Plus One - Practice Coding Problems

Plus One - Problem

Array Math Easy

Problem: You're given a large integer represented as an array of digits, where each element represents one digit of the number. The digits are ordered from most significant to least significant (left-to-right), just like how we normally write numbers.

Your task is to add 1 to this number and return the result as an array of digits.

Key Points:

The number has no leading zeros (except for the number 0 itself)
You need to handle carry-over when digits become 10
The most challenging case is when all digits are 9 (e.g., 999 + 1 = 1000)

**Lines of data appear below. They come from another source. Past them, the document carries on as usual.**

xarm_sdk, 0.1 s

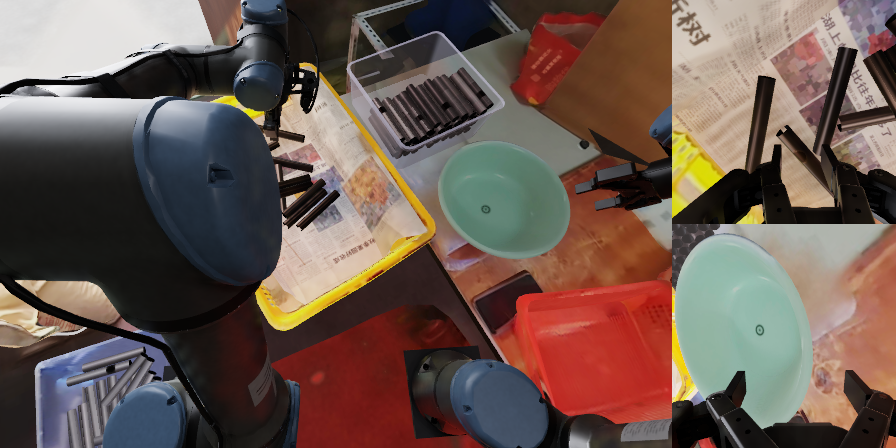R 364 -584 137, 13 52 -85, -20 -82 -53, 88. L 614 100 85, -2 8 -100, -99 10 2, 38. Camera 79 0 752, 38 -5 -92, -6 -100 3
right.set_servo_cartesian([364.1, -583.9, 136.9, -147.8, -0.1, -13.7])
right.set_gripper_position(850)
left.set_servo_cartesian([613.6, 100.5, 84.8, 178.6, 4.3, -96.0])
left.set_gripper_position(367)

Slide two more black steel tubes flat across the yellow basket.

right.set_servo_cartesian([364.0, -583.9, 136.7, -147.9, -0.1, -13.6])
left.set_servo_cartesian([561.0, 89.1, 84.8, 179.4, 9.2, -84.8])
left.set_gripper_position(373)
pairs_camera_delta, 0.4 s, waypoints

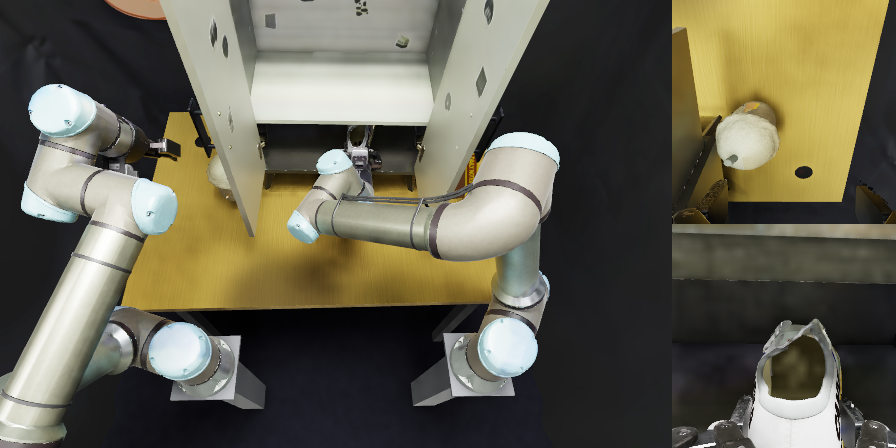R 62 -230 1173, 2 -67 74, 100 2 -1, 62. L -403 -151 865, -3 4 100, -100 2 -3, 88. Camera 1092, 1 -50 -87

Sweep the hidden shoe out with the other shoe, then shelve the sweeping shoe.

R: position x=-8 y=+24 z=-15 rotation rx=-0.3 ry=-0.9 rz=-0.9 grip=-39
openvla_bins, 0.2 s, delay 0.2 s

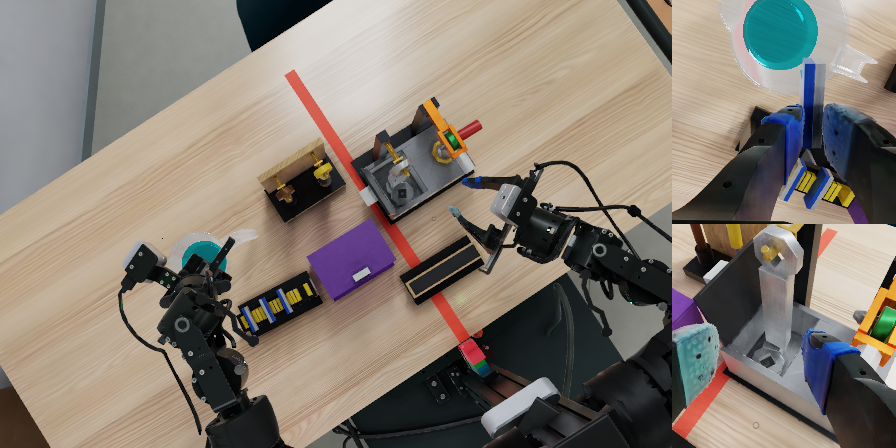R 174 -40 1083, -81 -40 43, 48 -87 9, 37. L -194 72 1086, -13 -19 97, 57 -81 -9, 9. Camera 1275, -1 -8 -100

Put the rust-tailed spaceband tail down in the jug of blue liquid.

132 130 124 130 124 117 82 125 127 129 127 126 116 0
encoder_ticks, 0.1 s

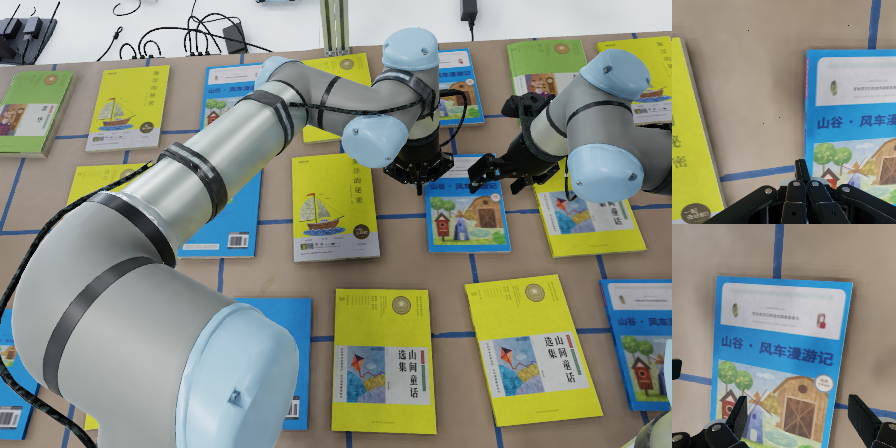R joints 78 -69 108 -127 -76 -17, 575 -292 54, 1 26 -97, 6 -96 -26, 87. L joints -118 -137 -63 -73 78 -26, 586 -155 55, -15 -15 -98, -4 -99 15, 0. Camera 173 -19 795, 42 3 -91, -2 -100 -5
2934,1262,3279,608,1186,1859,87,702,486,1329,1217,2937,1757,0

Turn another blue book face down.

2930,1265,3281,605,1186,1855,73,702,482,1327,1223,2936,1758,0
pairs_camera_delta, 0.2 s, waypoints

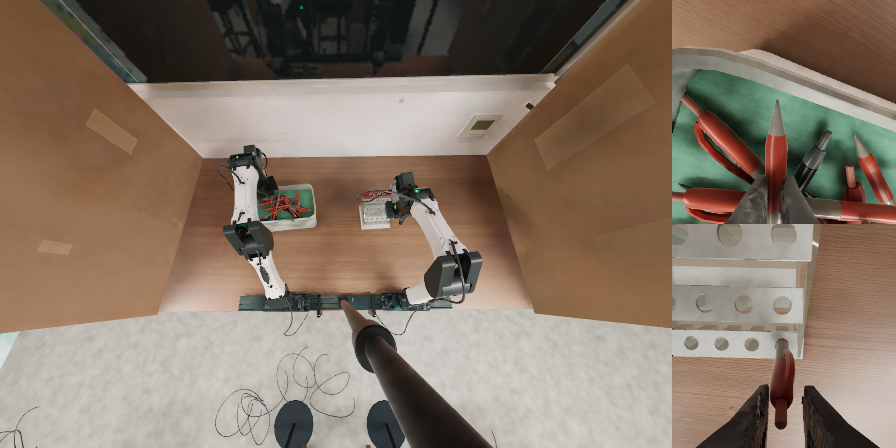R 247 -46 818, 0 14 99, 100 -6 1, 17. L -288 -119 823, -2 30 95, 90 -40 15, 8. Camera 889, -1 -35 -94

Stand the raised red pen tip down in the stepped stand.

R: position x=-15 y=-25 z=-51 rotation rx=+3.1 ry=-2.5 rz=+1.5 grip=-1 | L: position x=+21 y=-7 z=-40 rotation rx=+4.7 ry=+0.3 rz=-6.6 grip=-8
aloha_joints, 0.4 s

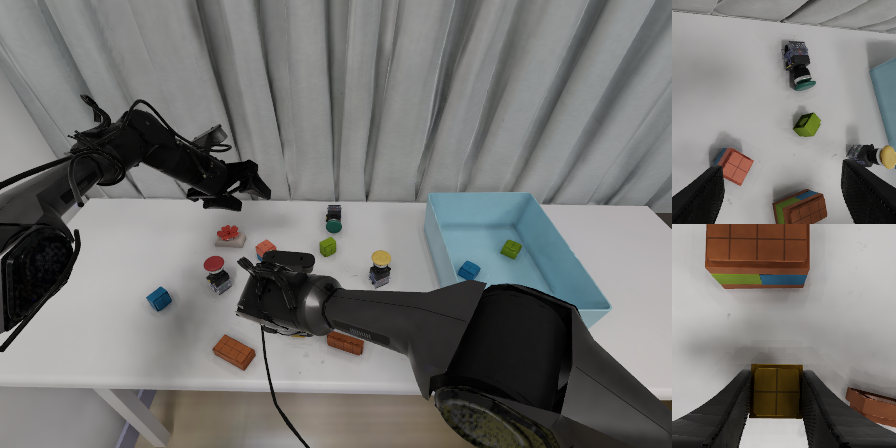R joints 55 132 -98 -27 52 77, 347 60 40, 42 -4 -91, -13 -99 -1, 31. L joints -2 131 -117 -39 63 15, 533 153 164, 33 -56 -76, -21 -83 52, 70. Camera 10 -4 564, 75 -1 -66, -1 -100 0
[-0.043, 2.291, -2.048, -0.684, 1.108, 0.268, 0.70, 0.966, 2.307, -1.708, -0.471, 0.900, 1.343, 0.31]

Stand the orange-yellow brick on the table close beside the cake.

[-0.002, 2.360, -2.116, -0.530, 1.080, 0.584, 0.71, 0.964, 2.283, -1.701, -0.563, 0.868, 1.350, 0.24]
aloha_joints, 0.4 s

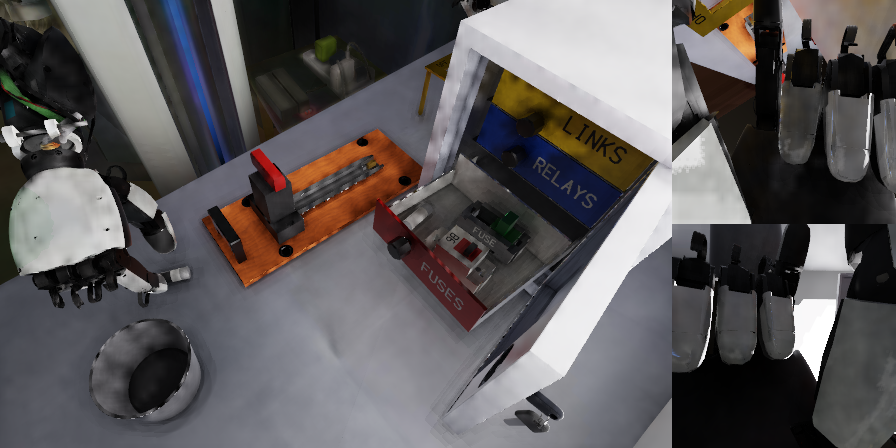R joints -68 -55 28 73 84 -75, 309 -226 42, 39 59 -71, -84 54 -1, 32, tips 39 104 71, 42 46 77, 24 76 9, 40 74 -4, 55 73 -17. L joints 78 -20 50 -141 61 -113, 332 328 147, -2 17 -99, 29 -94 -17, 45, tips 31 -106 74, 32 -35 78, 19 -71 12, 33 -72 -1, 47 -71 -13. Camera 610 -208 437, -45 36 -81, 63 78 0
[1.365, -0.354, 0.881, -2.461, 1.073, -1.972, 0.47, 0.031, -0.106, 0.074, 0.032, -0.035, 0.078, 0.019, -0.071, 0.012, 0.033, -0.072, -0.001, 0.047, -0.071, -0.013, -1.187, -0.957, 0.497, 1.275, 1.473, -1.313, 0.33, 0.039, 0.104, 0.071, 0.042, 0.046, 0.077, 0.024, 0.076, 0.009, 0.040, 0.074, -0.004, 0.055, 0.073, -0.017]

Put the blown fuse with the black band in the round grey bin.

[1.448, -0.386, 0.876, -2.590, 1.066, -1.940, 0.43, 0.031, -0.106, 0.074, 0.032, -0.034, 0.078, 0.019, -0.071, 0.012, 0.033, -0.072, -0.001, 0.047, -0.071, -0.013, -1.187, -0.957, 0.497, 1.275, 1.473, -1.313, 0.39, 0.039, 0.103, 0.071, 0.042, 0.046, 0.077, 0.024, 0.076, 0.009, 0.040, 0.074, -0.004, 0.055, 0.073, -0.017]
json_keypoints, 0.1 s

Example: [1,2,3] represents 123, and adding 1 gives us 124, so return [1,2,4].

Input & Output

example_1.py — Simple Case

$ Input: digits = [1,2,3]

› Output: [1,2,4]

💡 Note: The number 123 + 1 = 124. No carry needed since last digit is less than 9.

example_2.py — Carry Required

$ Input: digits = [4,3,2,1]

› Output: [4,3,2,2]

💡 Note: The number 4321 + 1 = 4322. Simple increment of last digit.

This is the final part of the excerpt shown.